The men wrote: "Woman, without her man, is nothing."
The women wrote: "Woman: Without her, man is nothing."
 
A woman walked up to a little old man rocking in a chair on his porch.
"I couldn't help noticing how happy you look," she said. "What's your secret for a long happy life?"
"I smoke three packs of cigarettes a day," he said. "I also drink a case of whiskey a week, eat fatty foods, and never exercise."
"That's amazing," said the woman, "how old are you?"
"Twenty-six," he said.
 
A man found a magic genie who would grant him one wish.

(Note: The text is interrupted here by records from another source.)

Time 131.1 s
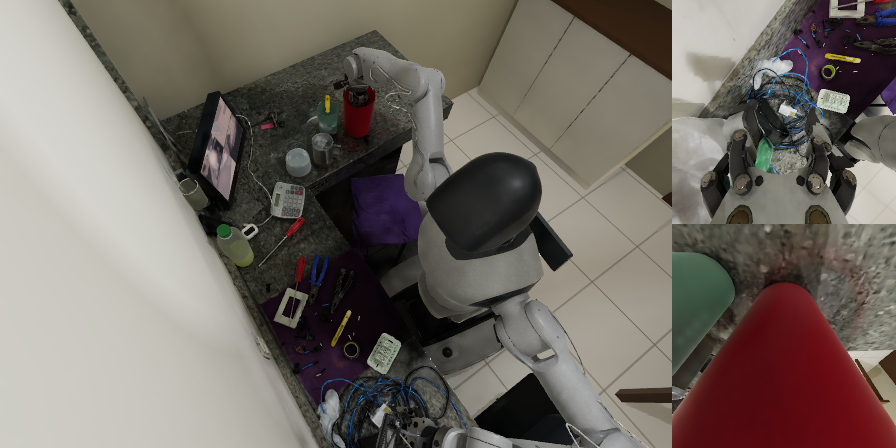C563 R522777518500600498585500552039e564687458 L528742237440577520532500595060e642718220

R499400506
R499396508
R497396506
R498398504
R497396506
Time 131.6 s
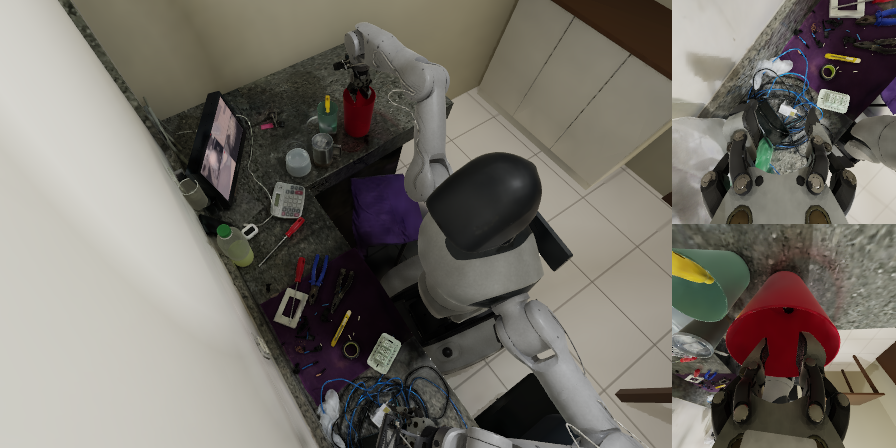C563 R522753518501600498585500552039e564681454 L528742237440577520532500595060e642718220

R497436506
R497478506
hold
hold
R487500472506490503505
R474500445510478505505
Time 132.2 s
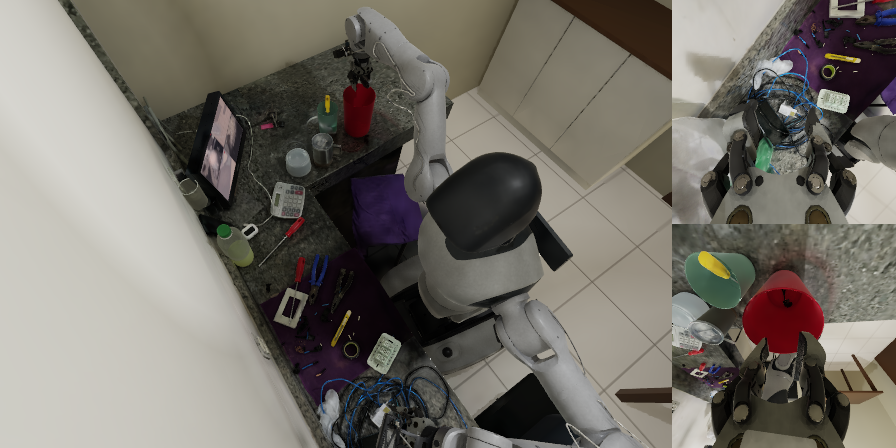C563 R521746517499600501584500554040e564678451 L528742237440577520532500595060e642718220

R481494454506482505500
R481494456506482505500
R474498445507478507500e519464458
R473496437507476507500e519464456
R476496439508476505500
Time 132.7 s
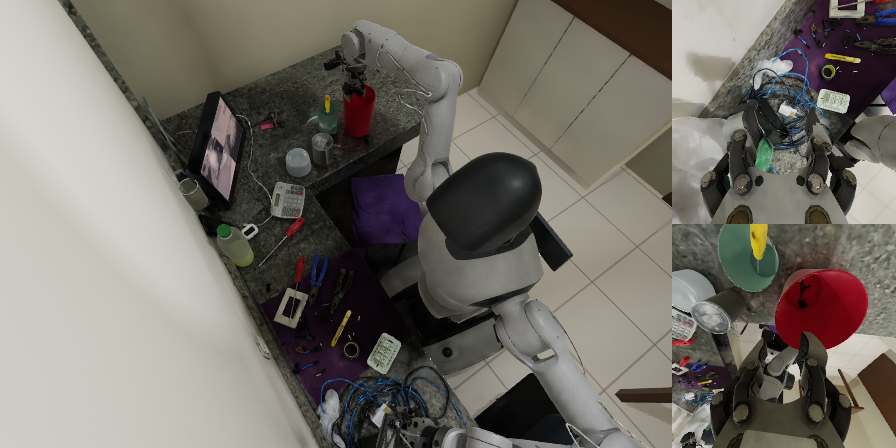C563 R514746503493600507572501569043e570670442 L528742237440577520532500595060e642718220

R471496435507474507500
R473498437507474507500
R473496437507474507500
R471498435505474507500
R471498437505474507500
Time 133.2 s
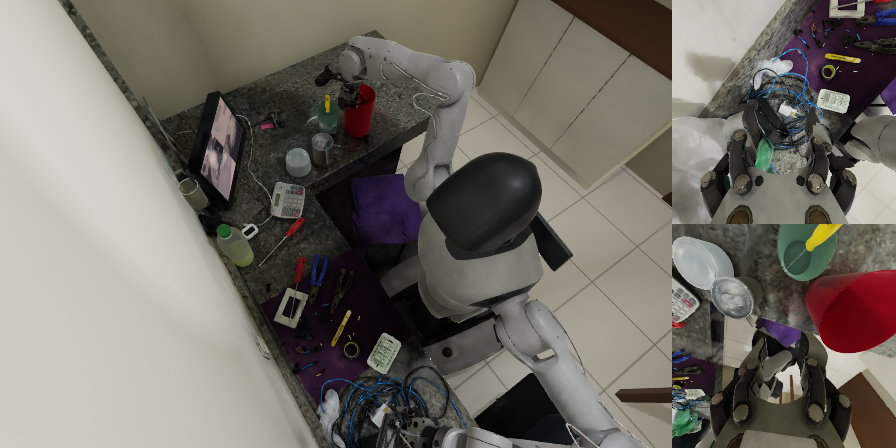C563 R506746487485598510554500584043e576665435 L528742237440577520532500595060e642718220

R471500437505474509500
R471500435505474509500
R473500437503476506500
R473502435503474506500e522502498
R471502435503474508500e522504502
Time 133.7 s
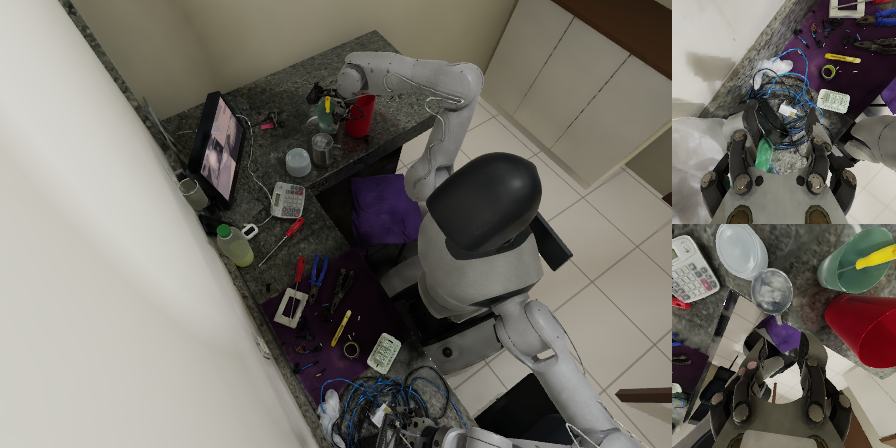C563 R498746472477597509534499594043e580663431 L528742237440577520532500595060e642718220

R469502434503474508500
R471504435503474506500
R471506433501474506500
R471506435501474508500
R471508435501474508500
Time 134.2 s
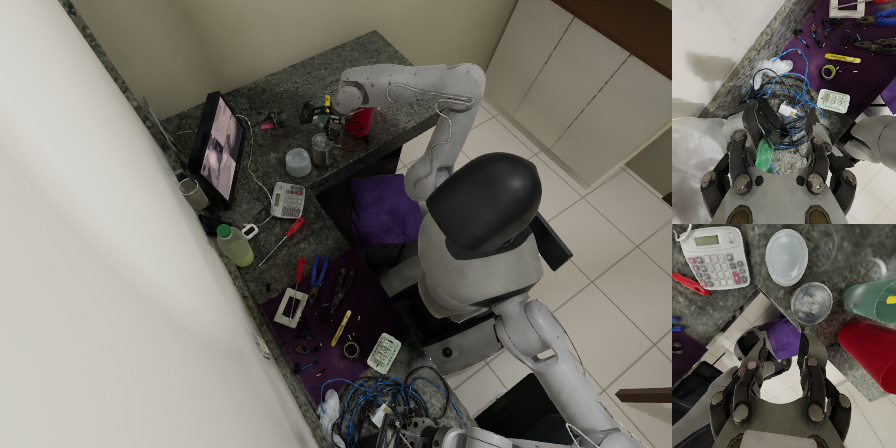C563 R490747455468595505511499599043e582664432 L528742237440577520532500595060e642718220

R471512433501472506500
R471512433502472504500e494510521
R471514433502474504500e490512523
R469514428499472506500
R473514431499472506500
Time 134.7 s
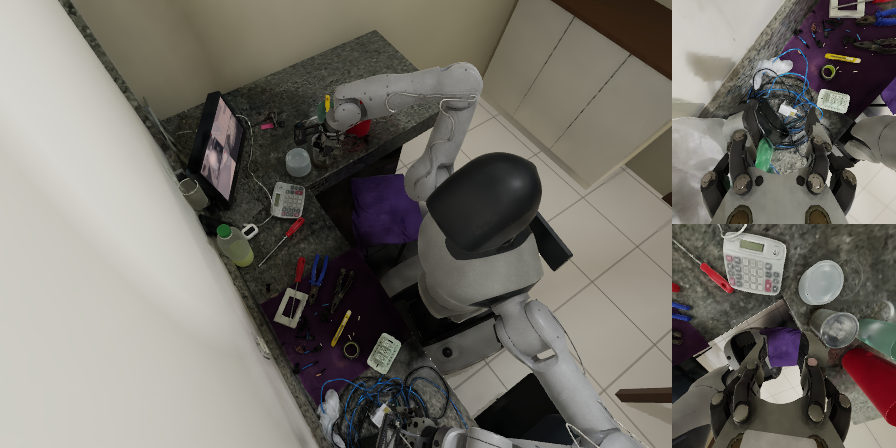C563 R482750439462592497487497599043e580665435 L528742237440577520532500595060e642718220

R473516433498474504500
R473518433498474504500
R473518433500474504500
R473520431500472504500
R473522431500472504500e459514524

The man said to the genie,” I wish that I had a non-stop bridge from here to Hawaii."
The genie said,” I’m sorry, but that's going to be very hard. Do you have another wish?"
The man answered, "Of course! I want the power to understand all women."
The genie thought for a minute. He replied, "How many platforms did you want on that bridge?"
 
Girl: You remind me of the sea.
Boy: Why? Because I'm so wild and romantic?
Girl: No. You make me sick.
 
A girl involved with the women’s lib group boarded a crowded bus and one man rose to his feet.
“No, No, you must not give up your seat. I insist,” she said.
The man replied; “You may insist as much as you like, Lady,” “This is my street where I get off.”